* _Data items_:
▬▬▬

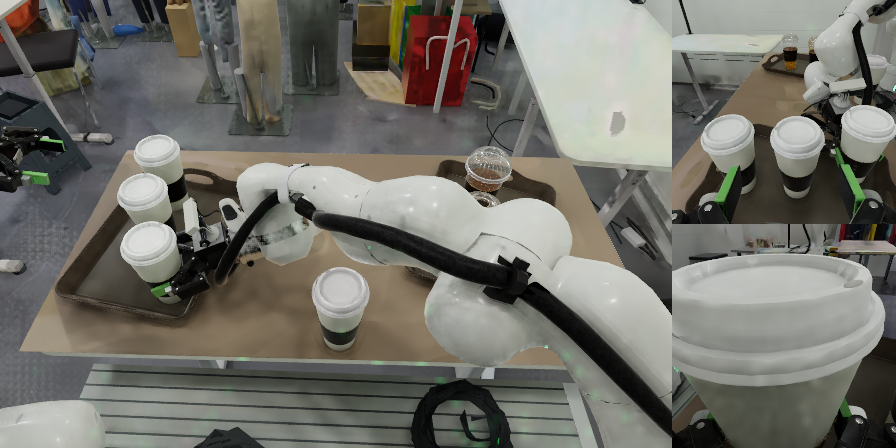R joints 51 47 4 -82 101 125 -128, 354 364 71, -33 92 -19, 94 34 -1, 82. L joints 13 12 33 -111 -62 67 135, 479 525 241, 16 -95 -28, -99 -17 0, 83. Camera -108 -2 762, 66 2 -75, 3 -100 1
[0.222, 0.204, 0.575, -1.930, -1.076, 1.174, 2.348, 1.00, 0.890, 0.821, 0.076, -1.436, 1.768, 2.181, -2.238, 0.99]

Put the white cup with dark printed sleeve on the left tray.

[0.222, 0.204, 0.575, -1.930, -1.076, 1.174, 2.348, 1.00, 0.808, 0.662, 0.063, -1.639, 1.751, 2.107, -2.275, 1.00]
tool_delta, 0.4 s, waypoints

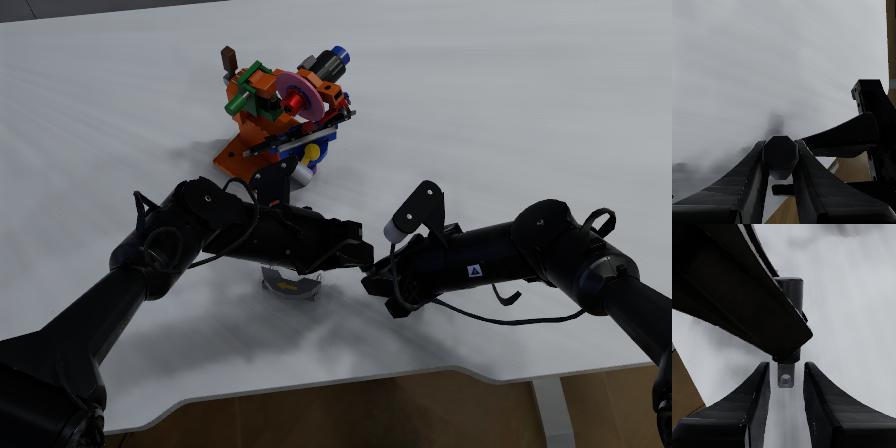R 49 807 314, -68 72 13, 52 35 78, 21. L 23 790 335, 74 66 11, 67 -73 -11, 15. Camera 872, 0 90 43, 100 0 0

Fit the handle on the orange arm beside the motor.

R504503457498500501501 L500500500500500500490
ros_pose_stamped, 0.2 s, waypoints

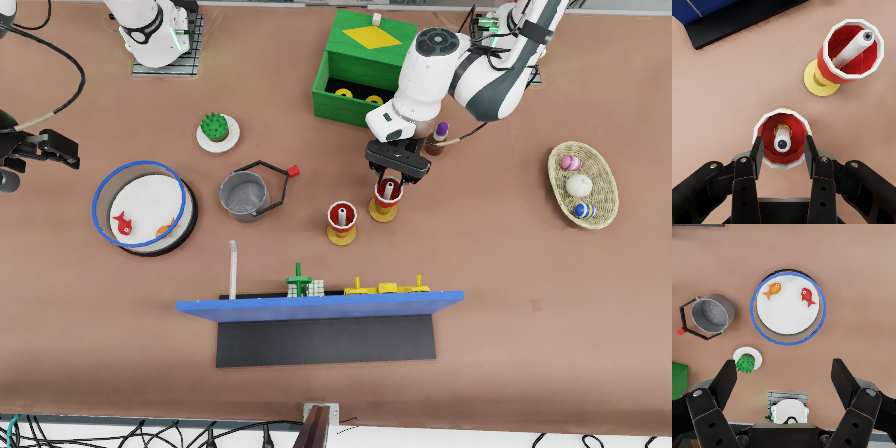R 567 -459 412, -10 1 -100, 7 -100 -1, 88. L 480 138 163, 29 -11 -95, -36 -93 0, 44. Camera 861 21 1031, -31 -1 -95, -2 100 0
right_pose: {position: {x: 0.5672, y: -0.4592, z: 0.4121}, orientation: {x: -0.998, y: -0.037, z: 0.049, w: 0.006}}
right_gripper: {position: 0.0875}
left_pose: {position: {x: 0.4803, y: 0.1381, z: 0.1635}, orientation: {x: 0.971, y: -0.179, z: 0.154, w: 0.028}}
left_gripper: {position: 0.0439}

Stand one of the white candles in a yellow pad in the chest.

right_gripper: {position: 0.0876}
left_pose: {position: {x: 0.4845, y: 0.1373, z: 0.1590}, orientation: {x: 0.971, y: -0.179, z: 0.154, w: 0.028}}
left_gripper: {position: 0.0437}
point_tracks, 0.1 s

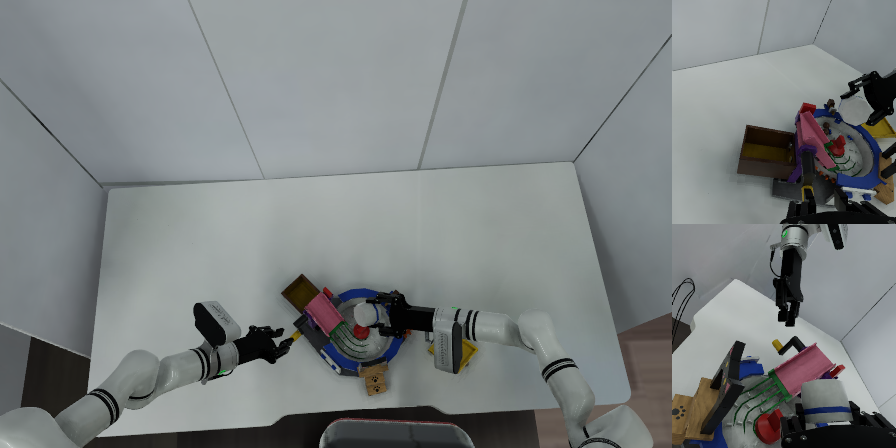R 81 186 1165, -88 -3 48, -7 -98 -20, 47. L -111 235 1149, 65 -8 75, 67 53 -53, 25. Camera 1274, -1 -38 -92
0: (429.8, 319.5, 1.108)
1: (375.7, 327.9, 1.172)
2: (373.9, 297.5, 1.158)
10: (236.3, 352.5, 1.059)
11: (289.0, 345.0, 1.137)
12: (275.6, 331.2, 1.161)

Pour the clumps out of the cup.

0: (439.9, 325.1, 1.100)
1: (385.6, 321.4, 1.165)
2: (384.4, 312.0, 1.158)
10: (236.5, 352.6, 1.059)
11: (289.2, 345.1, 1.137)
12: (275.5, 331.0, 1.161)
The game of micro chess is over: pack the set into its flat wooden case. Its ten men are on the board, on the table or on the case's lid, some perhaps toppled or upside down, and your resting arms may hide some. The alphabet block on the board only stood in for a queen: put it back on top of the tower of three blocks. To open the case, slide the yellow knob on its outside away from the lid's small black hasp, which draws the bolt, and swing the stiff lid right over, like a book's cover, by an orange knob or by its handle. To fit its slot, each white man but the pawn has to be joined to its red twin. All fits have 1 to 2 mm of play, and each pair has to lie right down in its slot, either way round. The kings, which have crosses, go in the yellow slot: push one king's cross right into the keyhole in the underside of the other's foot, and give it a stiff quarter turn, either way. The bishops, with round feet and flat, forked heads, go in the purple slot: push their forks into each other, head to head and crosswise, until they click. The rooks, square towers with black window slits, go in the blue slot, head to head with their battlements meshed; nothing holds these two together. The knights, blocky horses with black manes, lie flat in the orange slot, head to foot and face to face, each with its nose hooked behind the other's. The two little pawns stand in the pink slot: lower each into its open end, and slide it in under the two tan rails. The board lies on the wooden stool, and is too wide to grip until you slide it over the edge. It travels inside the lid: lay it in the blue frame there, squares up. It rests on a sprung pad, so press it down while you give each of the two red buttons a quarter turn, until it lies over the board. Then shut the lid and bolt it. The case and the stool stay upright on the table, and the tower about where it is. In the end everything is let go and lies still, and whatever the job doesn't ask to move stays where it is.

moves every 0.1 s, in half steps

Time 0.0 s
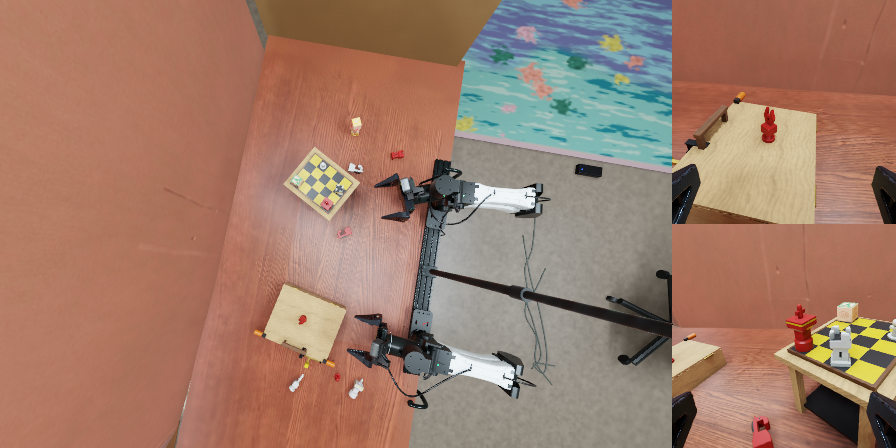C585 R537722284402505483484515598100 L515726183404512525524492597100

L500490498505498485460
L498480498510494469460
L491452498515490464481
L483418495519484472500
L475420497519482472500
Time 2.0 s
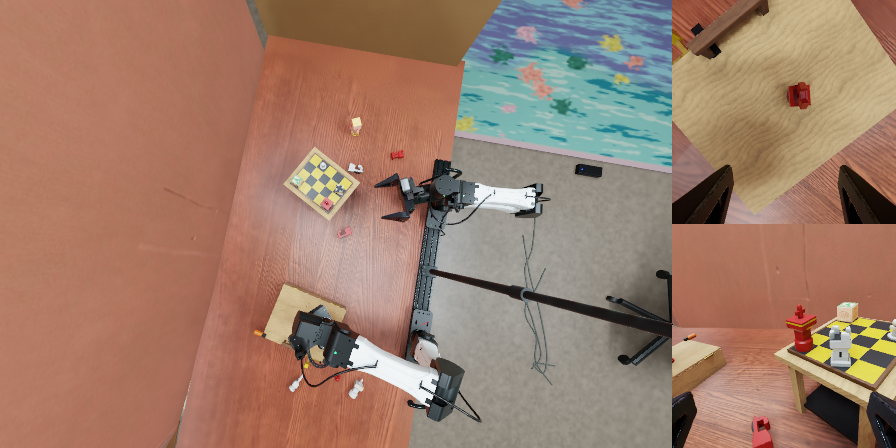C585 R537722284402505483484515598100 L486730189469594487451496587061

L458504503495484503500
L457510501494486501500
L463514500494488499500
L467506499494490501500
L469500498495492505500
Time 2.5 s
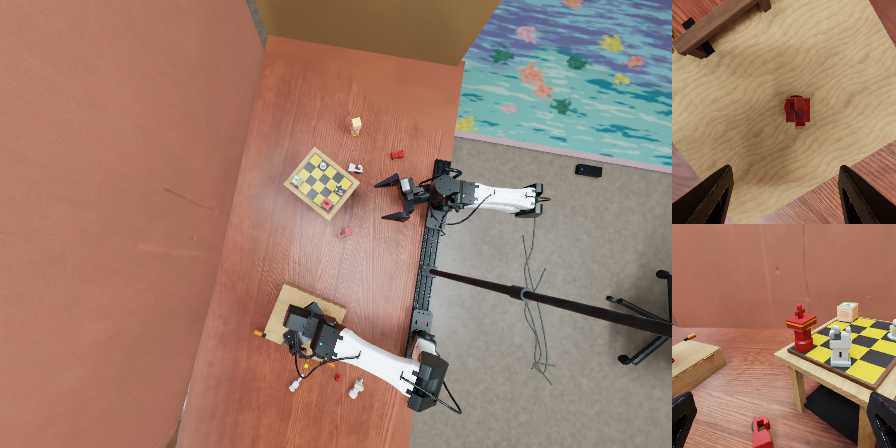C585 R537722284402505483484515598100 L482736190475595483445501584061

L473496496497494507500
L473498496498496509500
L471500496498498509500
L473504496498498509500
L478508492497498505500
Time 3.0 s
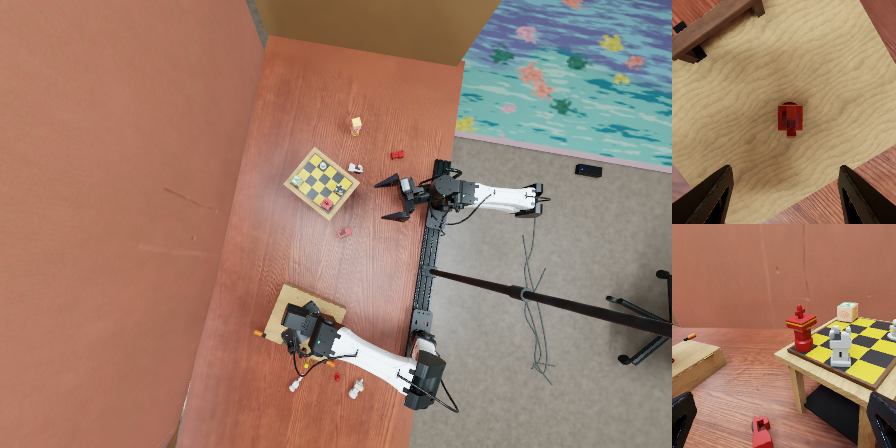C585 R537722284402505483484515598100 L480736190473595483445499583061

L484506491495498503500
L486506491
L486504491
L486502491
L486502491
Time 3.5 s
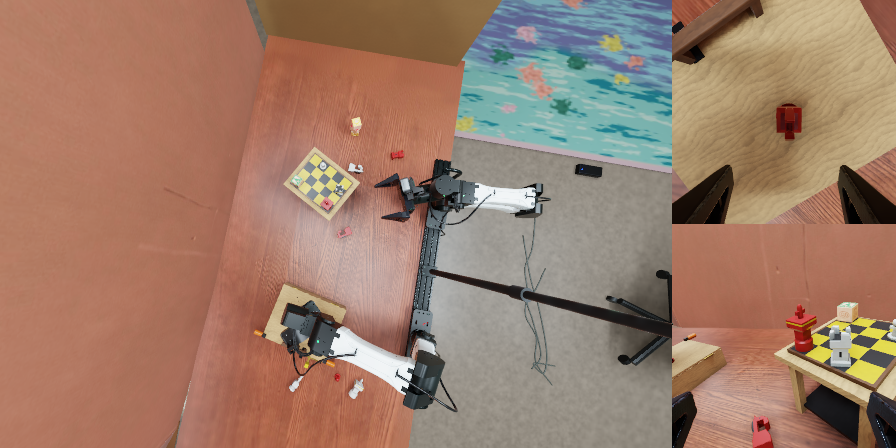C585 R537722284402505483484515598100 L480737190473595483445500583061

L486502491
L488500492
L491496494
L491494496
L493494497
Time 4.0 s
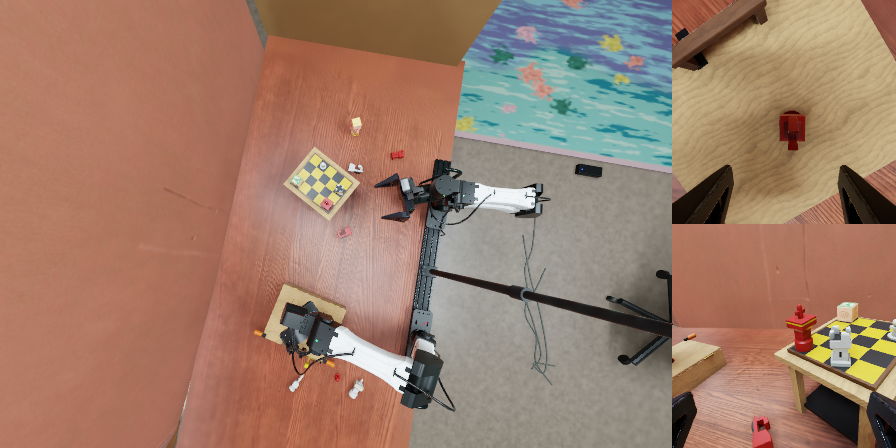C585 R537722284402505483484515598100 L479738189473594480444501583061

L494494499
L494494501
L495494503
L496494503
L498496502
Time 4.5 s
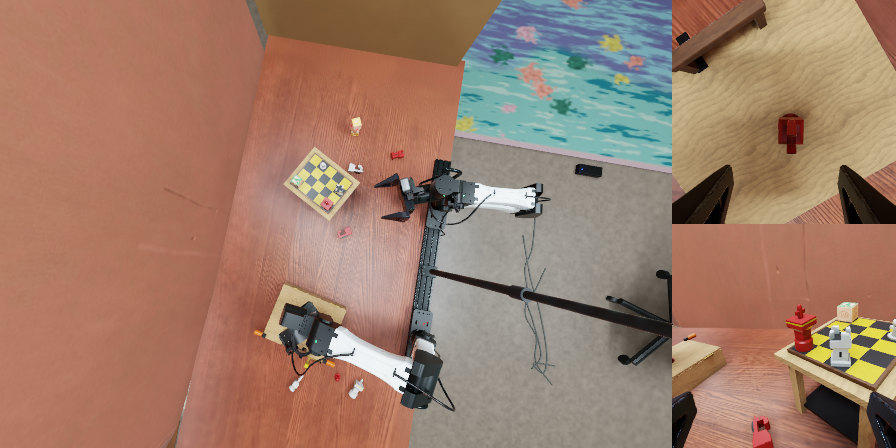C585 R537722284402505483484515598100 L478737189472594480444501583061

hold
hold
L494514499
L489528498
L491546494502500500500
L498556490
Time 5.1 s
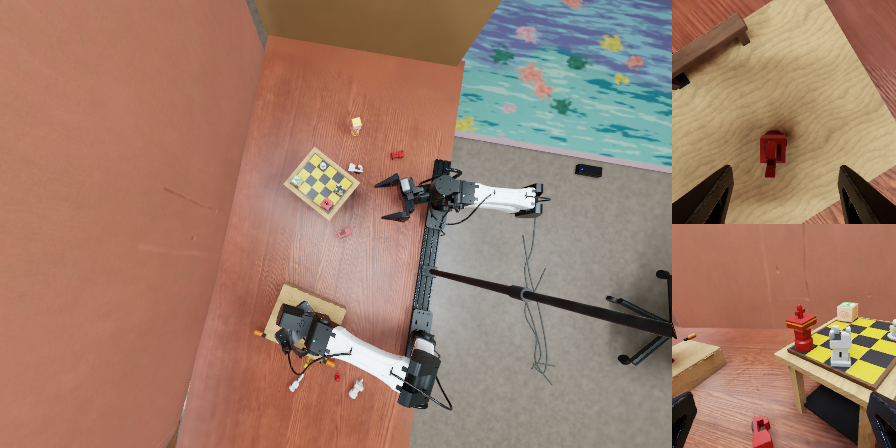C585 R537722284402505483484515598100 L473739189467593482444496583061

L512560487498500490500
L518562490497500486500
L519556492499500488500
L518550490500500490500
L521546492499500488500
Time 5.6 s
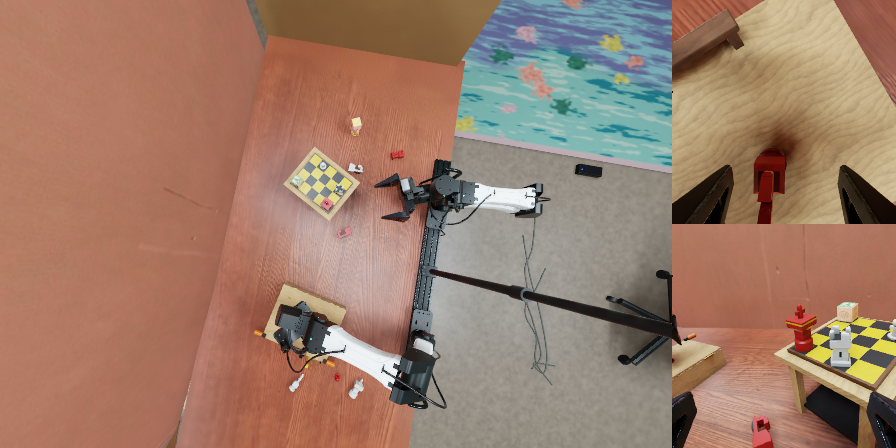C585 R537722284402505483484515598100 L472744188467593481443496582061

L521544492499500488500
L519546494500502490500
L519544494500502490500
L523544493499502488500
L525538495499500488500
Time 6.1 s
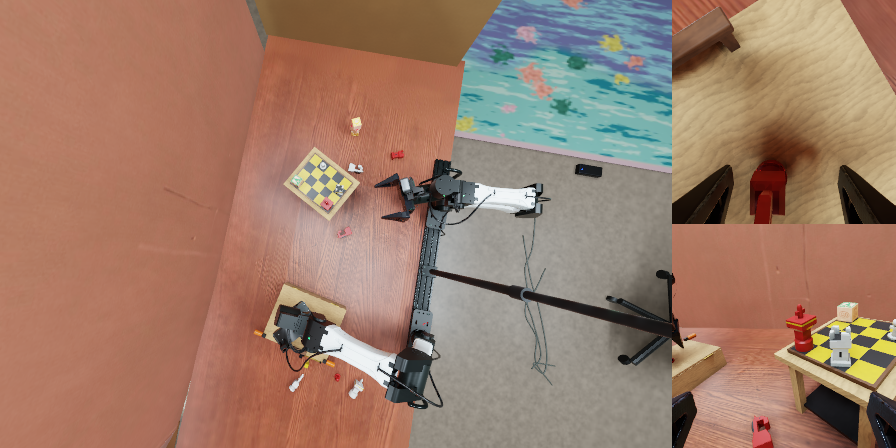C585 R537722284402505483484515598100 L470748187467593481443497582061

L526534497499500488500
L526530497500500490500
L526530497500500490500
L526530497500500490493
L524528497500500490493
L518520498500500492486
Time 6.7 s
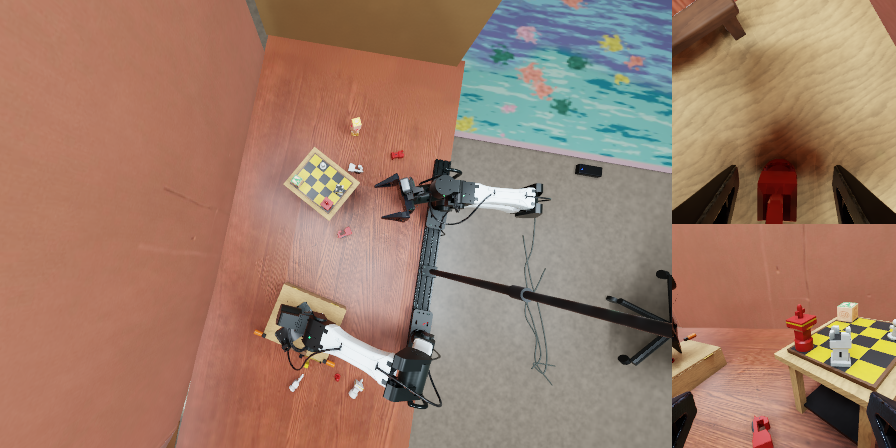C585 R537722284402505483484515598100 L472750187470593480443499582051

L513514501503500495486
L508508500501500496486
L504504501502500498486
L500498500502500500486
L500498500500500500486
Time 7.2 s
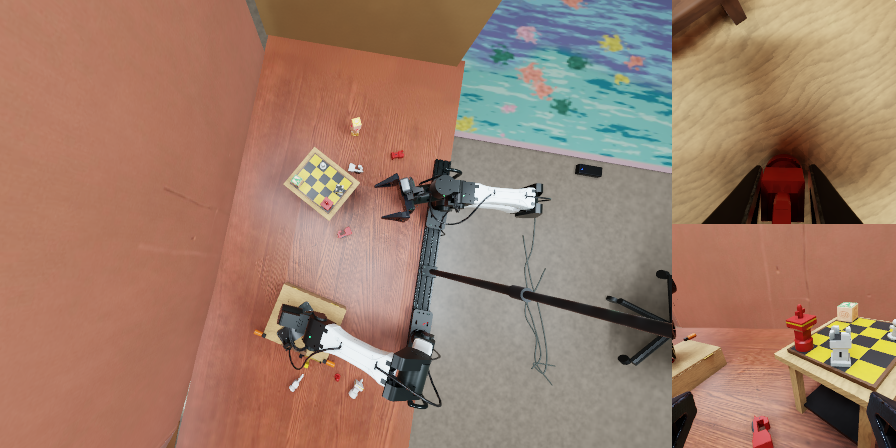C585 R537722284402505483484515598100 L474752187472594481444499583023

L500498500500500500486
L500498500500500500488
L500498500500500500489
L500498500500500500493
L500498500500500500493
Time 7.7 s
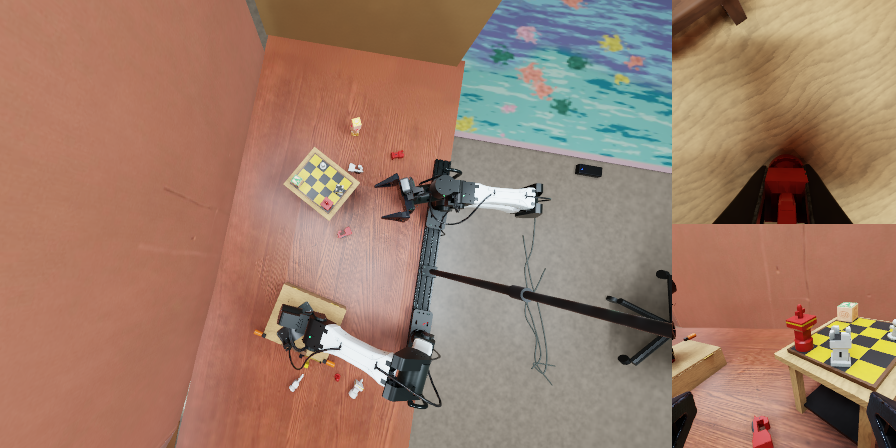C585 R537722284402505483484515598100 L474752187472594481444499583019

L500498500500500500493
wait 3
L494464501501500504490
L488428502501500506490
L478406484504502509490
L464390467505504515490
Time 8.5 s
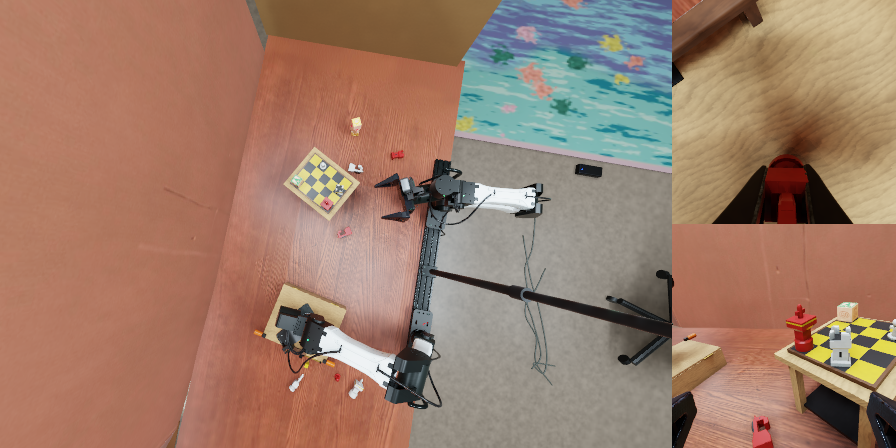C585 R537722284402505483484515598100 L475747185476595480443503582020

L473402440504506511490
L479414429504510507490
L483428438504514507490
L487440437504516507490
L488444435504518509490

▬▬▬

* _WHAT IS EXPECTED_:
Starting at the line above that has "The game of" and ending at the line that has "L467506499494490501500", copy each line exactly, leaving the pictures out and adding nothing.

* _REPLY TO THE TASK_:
The game of micro chess is over: pack the set into its flat wooden case. Its ten men are on the board, on the table or on the case's lid, some perhaps toppled or upside down, and your resting arms may hide some. The alphabet block on the board only stood in for a queen: put it back on top of the tower of three blocks. To open the case, slide the yellow knob on its outside away from the lid's small black hasp, which draws the bolt, and swing the stiff lid right over, like a book's cover, by an orange knob or by its handle. To fit its slot, each white man but the pawn has to be joined to its red twin. All fits have 1 to 2 mm of play, and each pair has to lie right down in its slot, either way round. The kings, which have crosses, go in the yellow slot: push one king's cross right into the keyhole in the underside of the other's foot, and give it a stiff quarter turn, either way. The bishops, with round feet and flat, forked heads, go in the purple slot: push their forks into each other, head to head and crosswise, until they click. The rooks, square towers with black window slits, go in the blue slot, head to head with their battlements meshed; nothing holds these two together. The knights, blocky horses with black manes, lie flat in the orange slot, head to foot and face to face, each with its nose hooked behind the other's. The two little pawns stand in the pink slot: lower each into its open end, and slide it in under the two tan rails. The board lies on the wooden stool, and is too wide to grip until you slide it over the edge. It travels inside the lid: lay it in the blue frame there, squares up. It rests on a sprung pad, so press it down while you give each of the two red buttons a quarter turn, until it lies over the board. Then shut the lid and bolt it. The case and the stool stay upright on the table, and the tower about where it is. In the end everything is let go and lies still, and whatever the job doesn't ask to move stays where it is.

moves every 0.1 s, in half steps

Time 0.0 s
C585 R537722284402505483484515598100 L515726183404512525524492597100

L500490498505498485460
L498480498510494469460
L491452498515490464481
L483418495519484472500
L475420497519482472500
Time 2.0 s
C585 R537722284402505483484515598100 L486730189469594487451496587061

L458504503495484503500
L457510501494486501500
L463514500494488499500
L467506499494490501500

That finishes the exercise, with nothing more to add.